— Вино молодое. С родины привез. — говорит сосед-грузим и закручивает правый ус, подбочениваясь: — будешь?
— В моем положении не выпить было бы крайне немудрым поступком. Как говаривали классики марксизма, диалектика положения диктует мне выпить. Кто я такой, чтобы против диалектики идти? — Батор пододвигает свой складной стакан вперед: — а кроме того у меня вопрос. К тебе Гоги, а не к этому предателю, который меня в лапы этой злобной фурии толкнул!
— Вот как. — сосед-грузин поднимает бутыль и наливает красного вина в складной стаканчик Батора: — только с утра она была богиня Диана и вообще «вышла из мрака младая, с перстами пурпурными Светка!» — декламирует он: — а вечером уже злобная фурия. Сердце водителя склонно к измене и к перемене как ветер мая… — выдает Гоги либретто из оперы.

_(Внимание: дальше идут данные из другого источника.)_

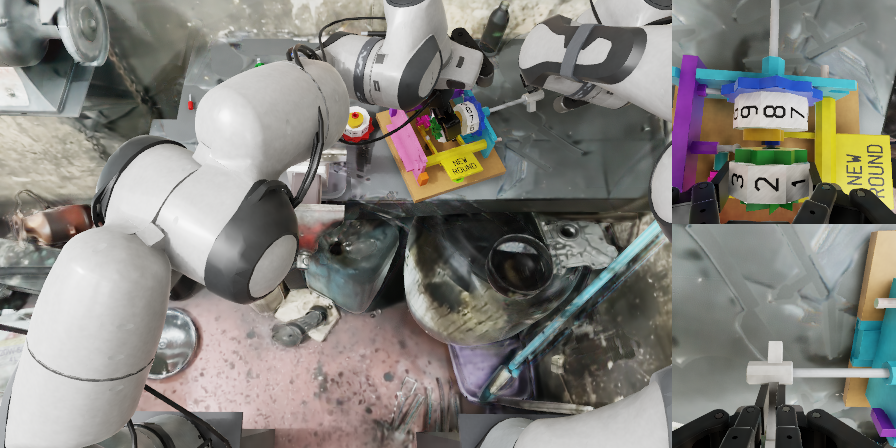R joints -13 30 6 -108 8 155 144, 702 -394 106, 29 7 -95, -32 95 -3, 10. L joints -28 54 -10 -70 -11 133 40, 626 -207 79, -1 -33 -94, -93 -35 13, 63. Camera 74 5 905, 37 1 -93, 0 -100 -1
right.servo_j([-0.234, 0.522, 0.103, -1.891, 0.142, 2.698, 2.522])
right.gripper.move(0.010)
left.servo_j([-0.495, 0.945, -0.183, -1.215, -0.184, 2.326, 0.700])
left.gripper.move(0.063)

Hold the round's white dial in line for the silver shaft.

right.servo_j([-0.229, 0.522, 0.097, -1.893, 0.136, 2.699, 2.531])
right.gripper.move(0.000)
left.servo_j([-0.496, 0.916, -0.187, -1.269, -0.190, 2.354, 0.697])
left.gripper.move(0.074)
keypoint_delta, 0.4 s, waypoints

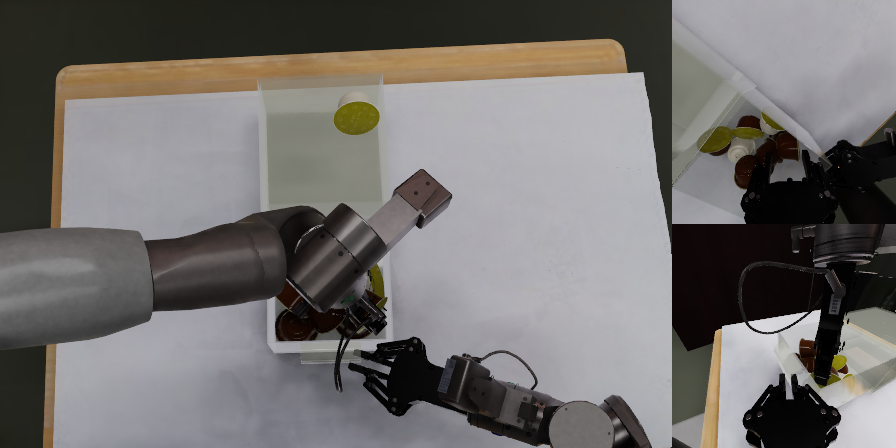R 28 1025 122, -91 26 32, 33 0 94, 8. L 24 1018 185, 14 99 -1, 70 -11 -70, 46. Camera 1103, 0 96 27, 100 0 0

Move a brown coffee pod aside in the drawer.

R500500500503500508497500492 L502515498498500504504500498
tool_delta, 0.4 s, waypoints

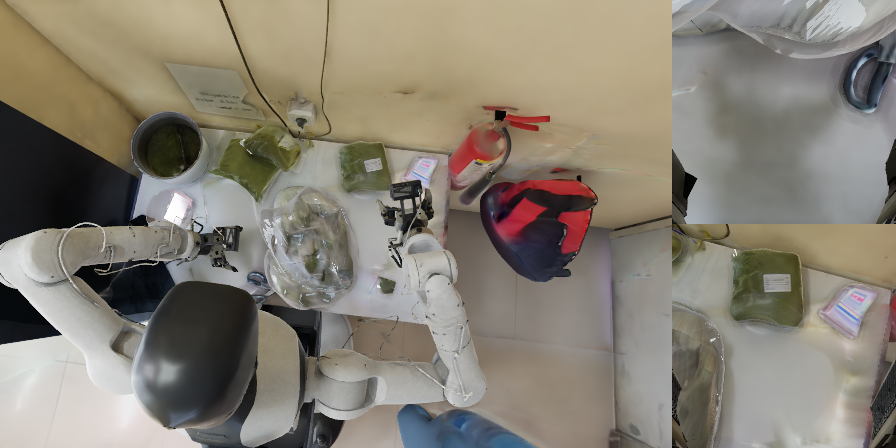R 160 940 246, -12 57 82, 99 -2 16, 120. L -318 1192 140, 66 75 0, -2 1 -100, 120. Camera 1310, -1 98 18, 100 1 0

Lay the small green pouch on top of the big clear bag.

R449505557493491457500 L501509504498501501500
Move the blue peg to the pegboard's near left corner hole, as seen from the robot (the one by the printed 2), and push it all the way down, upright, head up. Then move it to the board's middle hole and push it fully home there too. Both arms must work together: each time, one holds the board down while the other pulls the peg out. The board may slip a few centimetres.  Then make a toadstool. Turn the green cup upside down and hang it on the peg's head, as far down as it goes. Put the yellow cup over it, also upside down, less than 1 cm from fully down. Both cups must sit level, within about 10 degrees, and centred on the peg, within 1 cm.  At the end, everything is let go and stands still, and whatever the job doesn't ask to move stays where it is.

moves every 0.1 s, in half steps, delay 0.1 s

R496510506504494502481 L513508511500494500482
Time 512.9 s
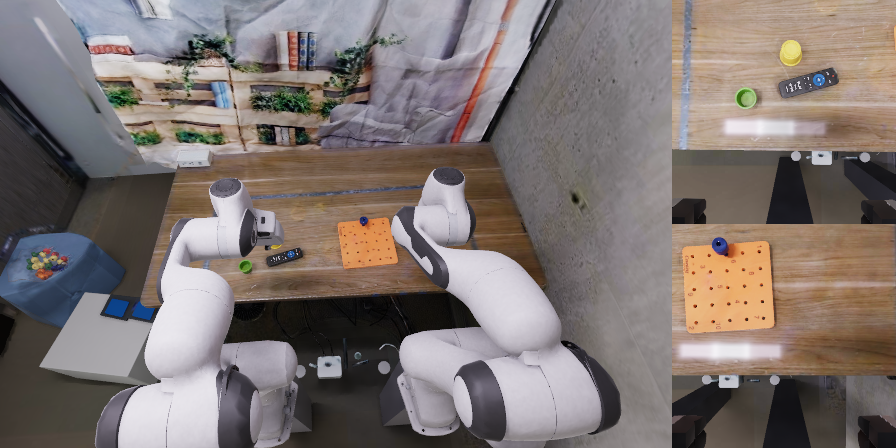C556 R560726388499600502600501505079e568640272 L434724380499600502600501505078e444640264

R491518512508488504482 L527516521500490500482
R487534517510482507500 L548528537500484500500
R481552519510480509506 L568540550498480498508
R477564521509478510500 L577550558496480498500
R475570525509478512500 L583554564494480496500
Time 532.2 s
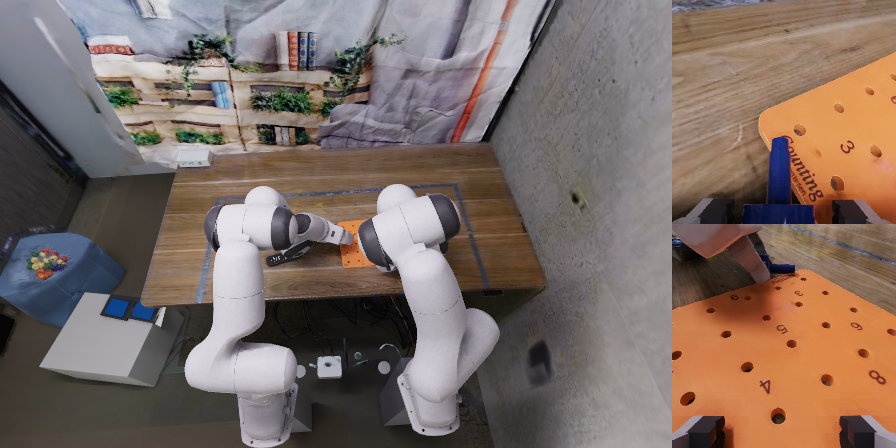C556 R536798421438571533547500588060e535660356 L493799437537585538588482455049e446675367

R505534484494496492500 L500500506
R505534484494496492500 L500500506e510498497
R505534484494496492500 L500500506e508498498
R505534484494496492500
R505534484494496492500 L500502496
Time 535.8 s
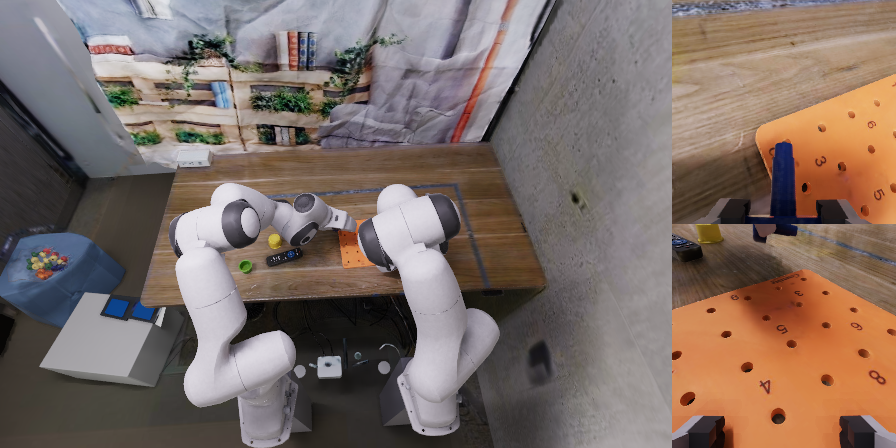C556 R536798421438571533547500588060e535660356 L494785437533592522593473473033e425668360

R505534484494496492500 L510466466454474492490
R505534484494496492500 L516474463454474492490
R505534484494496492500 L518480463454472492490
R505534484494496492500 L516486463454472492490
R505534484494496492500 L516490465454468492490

— Это все Витька виноват! — Батор разом заглатывает свою порцию вина.
— Эй! А тост? — огорчается Гоги: — мы же не алкоголики, чтобы без тоста… у нас скромное сообщество интеллектуалов и индивидов. Так сказать, клуб моральной взаимопомощи, а ты прямо стаканами глыкаешь! Если хочешь напиться, понимаешь, то это вон туда… — он кивает в сторону деклассированных элементов общества, откуда к ним уже выдвигается алкоголик Женечка.
— Да я чтобы на одной волне с вами быть. — оправдывается Батор: — а как мне еще быть⁈ Меня Светка знаешь как… — он осторожно прикасается к фингалу и морщится: — а все этот советчик, Витька! «Ступай к Светке, скажи ей что можешь и с Маринкой и с ней!» — передразнивает он.

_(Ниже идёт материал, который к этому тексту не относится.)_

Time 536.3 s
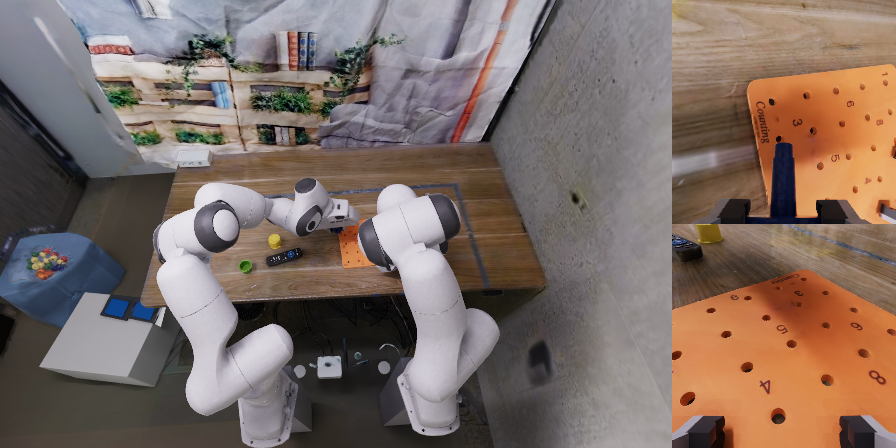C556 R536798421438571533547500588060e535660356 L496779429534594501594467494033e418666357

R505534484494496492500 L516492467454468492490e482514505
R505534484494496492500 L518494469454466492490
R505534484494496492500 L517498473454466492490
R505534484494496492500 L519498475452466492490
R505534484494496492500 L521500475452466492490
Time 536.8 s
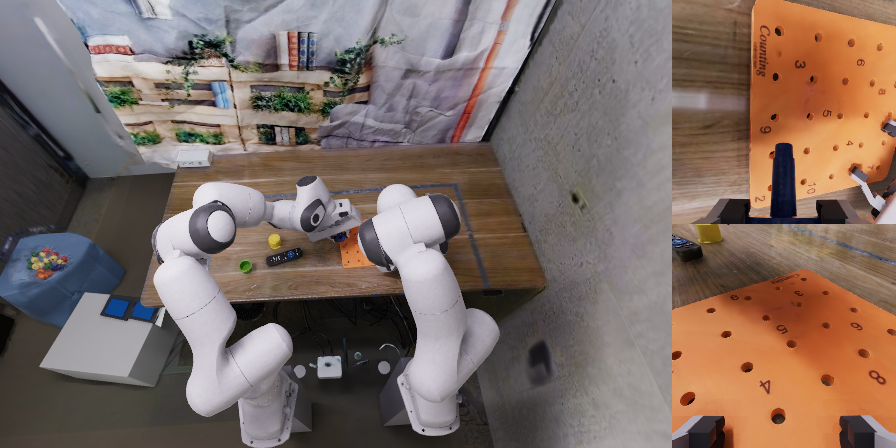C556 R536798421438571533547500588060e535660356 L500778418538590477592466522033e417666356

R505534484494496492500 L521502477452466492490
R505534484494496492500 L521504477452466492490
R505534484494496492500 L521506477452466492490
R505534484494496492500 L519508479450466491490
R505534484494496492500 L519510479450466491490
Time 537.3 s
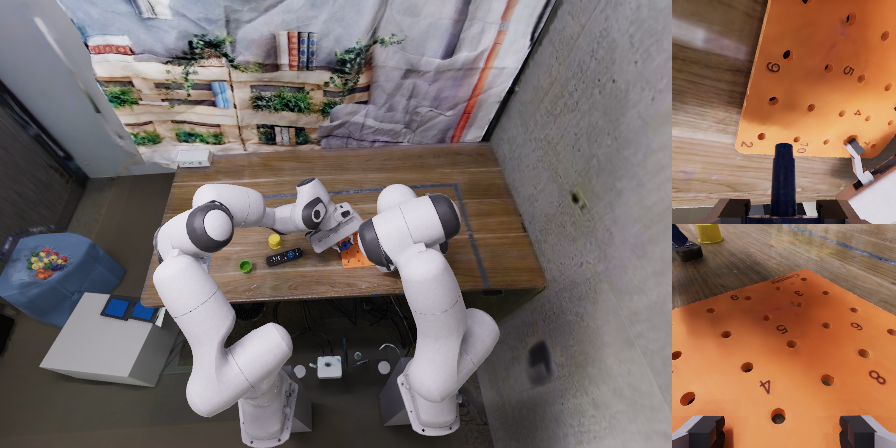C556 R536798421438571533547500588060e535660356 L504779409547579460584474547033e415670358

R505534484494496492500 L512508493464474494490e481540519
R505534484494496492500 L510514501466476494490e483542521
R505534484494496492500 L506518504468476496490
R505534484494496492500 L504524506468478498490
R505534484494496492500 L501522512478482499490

— Не говорил я такого! — повышает голос Виктор: — я ж наоборот сказал, чтобы ты от нее отстал и дал мысли в порядок привести! А ты такой «пойду, поговорю!» Донжуан недоделанный. Какой девушке понравится, что ты такой «меня на всех хватит»⁈ Дурак совсем?
— Извините, джентльмены. — возле столика вырастает деклассированная личность алкоголика Женечки. Женечка держится достойно и только сглатывает при виде большой бутыли вина, его тощий кадык дрожит под бледной, словно куриной кожей.
— Прошу простить мое невольное вмешательство, однако хотел бы обратить ваше просвещенное внимание на тот факт, что данный индивид с утра совершенно никак не был замаран в суете бытия. — поясняет он: — ну нету ничего. А трубы горят. Даже одеколону в магазинах не продают. Да и денег на одеколон нету. А ведь ежели смешать одеколон «Тройной» и одеколон «Саша», то на выходе мы получим коктейль «Александр Третий»…
— Ладно, садись, болезный. — машет рукой Гоги: — но чтобы меру знал. Если будешь бузить, то лично тебе по голове настучу.
— Как можно! Как можно… бузить. Я и насилие — несовместимы по природе своей. Я интеллигент в третьем поколении, маман была учителем музыки, а дед — директором лицея. Только я вот… философ. А кому сейчас философы нужны? Не время философствовать, время строить социализм… — алкоголик Женечка достает из кармана граненный стакан и любовно дышит на него, протирает платочком, извлеченным на свет из внутреннего кармана замызганного пиджака. Платочек когда-то был белым, а сейчас имеет все пятьдесят оттенков от серого к темному.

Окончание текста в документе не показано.